You’ll need to harvest castings every three to four months, and add fresh bedding to the bin. To obtain castings, remove all the food remnants and don’t feed the worms for a few days. Then move all of the bin’s contents to one side and add fresh bedding to the empty side. Moisten the bedding, add a few cups of garden soil and eggshells, and bury some food scraps in it. Gradually, the hungry worms will move to the bedding side where the food is. Keep applying food only to the new bedding and, after a month, remove castings from the now-deserted side (minus the paper scraps) to spade into your garden soil. Wear gloves, as you’ll certainly find a few stray worms in the castings compost.

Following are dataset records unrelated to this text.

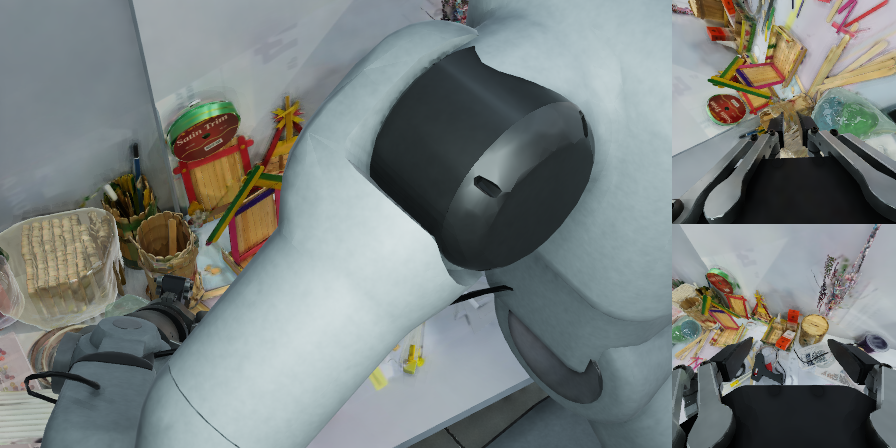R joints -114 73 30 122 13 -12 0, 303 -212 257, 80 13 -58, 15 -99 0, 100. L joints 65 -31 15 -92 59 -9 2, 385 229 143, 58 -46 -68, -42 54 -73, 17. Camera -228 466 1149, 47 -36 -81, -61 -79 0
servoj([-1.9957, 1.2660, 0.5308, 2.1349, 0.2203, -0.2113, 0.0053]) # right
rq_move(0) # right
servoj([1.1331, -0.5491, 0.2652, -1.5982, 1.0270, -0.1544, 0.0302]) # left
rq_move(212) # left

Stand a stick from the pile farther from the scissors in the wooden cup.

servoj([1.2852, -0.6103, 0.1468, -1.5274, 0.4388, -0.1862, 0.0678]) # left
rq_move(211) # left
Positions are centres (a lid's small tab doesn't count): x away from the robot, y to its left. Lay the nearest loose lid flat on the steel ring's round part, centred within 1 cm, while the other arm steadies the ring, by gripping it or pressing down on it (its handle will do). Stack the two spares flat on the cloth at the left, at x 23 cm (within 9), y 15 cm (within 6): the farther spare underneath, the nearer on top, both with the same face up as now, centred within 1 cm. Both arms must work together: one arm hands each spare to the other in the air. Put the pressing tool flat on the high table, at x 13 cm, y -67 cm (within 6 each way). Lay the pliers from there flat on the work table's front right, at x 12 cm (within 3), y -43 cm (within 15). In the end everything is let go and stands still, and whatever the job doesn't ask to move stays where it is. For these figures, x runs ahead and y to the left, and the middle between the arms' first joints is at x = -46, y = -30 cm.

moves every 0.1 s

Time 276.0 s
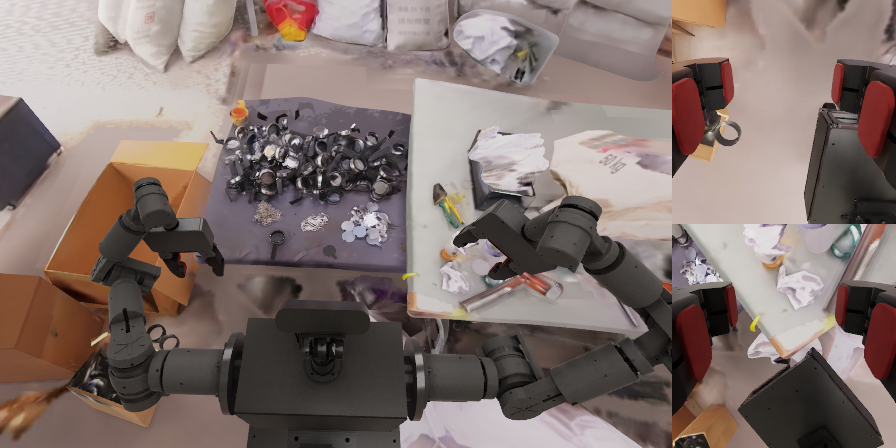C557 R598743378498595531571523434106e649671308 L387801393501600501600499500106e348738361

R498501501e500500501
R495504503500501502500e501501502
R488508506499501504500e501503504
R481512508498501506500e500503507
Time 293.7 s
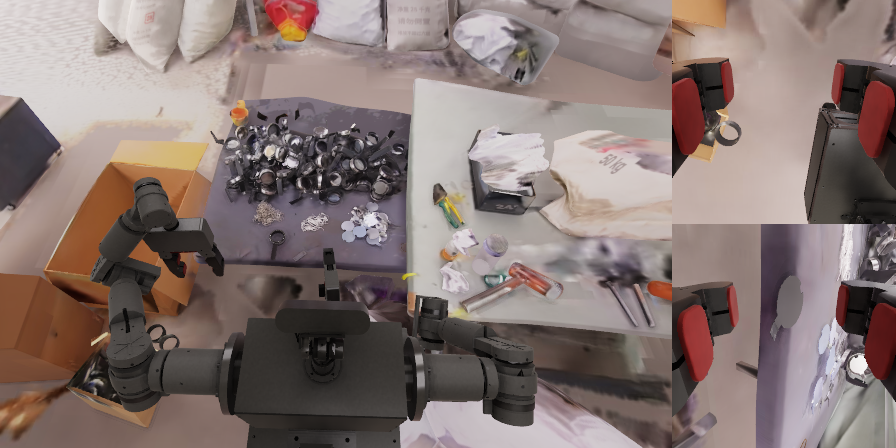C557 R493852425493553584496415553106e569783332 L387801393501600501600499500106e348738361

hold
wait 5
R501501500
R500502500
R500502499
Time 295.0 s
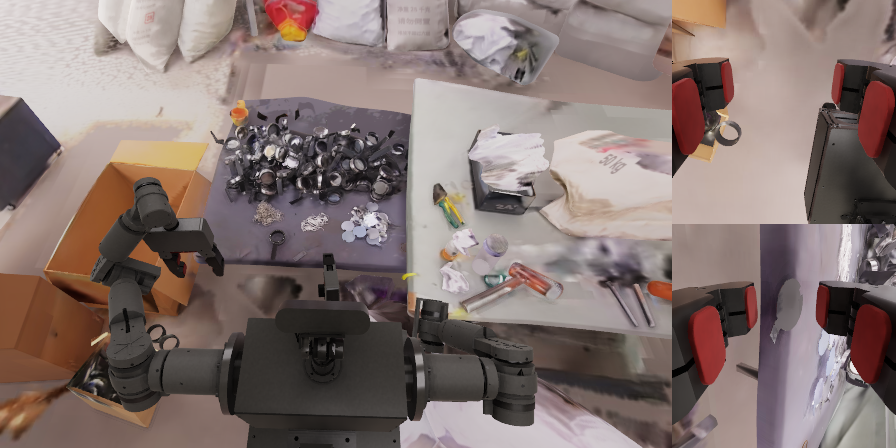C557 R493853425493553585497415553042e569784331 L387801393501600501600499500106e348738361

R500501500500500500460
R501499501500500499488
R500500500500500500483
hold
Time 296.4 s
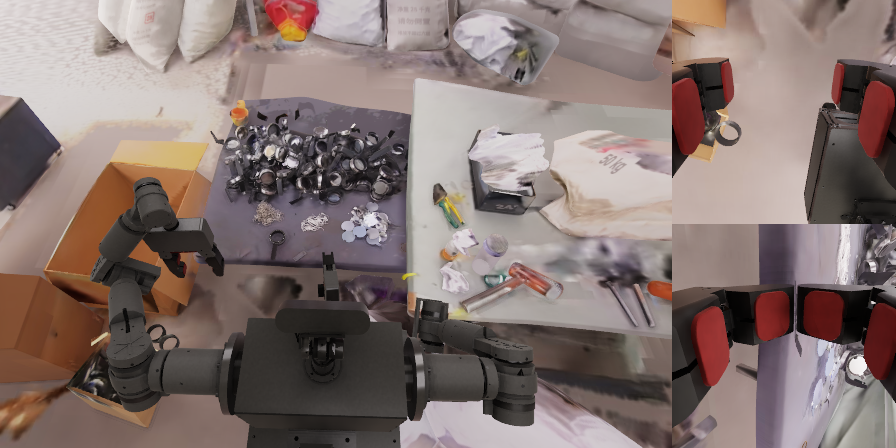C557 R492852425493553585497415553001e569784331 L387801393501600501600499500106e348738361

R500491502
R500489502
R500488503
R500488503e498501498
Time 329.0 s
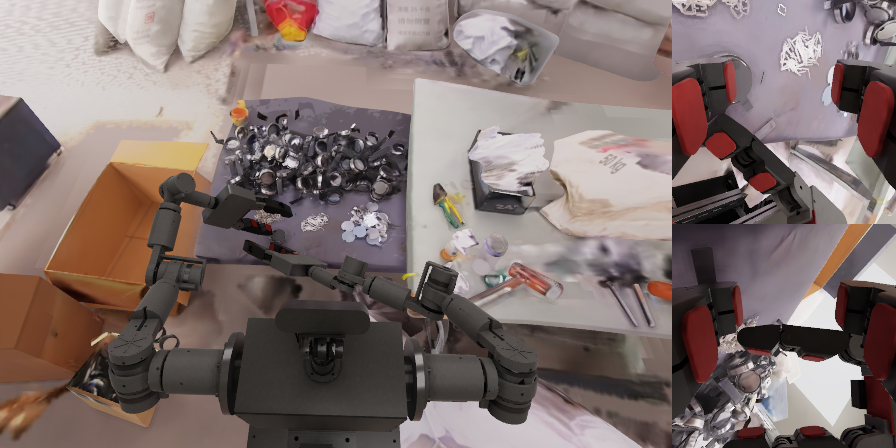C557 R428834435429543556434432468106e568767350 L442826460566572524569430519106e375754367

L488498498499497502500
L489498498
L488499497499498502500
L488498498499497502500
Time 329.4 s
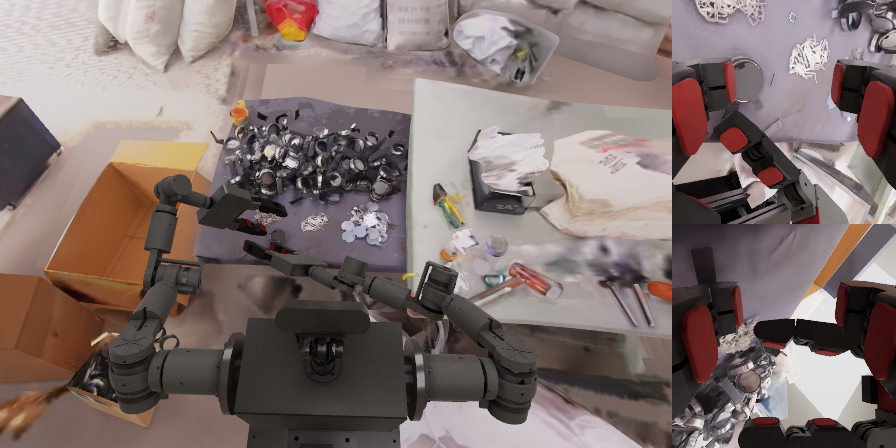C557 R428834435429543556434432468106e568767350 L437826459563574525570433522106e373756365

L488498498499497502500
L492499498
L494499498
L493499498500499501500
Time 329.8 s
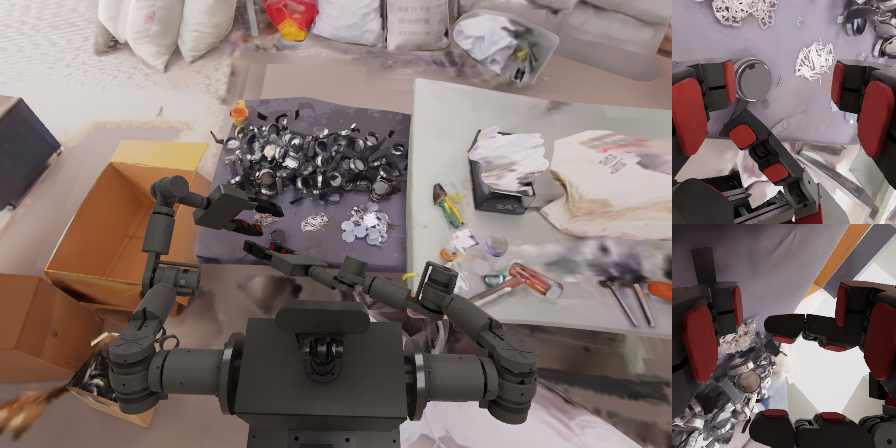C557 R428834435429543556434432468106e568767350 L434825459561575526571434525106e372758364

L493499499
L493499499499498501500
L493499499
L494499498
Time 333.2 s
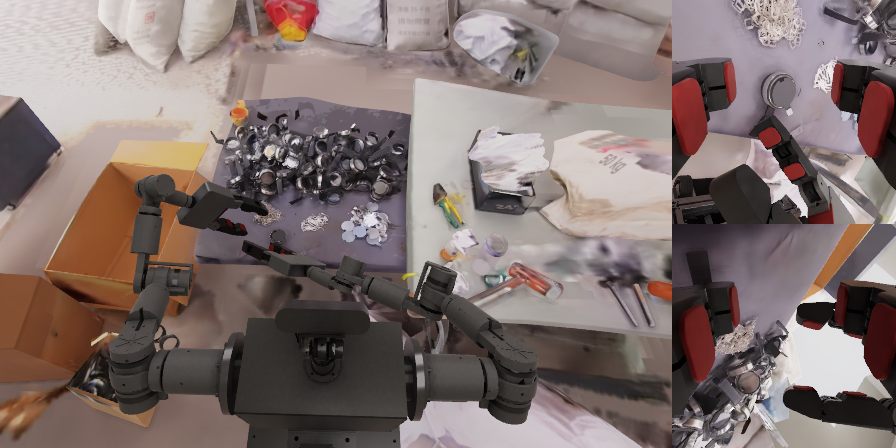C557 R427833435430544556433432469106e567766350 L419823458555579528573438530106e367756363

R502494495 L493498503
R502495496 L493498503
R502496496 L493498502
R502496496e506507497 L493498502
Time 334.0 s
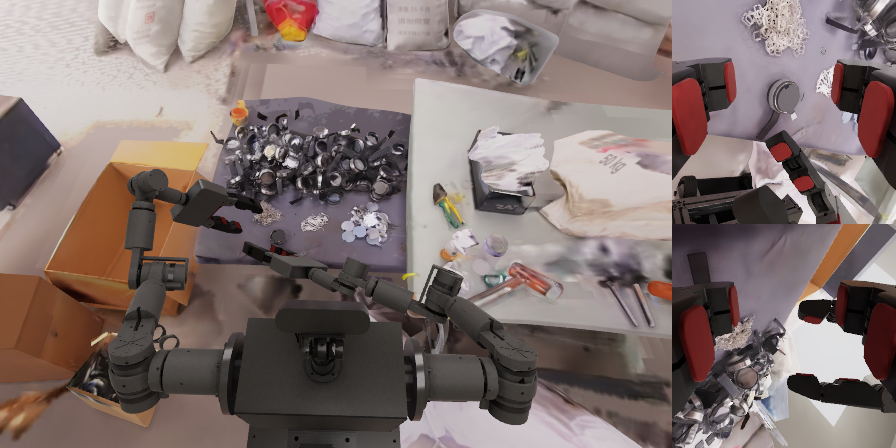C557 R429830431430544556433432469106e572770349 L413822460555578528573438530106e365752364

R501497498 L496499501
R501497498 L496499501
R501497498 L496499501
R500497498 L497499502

Both Anderson and Dudek have seen a marked increase in vermicomposting. “My workshops are just swamped. I’ve never had a response like this,” says Dudek, who instructs teachers in the Boulder Valley and Saint Vrain school districts on how to set up classroom worm bins and also offers school-based workshops for families.
Because an estimated third of household trash is kitchen waste, vermicomposting appeals to those who want to go beyond recycling in their effort to live sustainably. Plus, it’s a fun family activity. “Kids are so into worms,” Dudek says.
Anderson has set up worm bins on horse farms (where the worms speed up manure decay), at soup kitchens and in schools across the Front Range. He also collects thousands of pounds of scraps from local restaurants and grocery stores to feed to the writhing red wigglers that inhabit the five, 40-foot-long beds on his farm near Fort Collins. When they reproduce, he sells the babies (often meeting with clients like me at an agreed-upon location). When his worms relieve themselves, he sells that, too.
“People need to stop paying someone else to move their garbage around,” Anderson says. “It can be their power if they just stop giving it away.”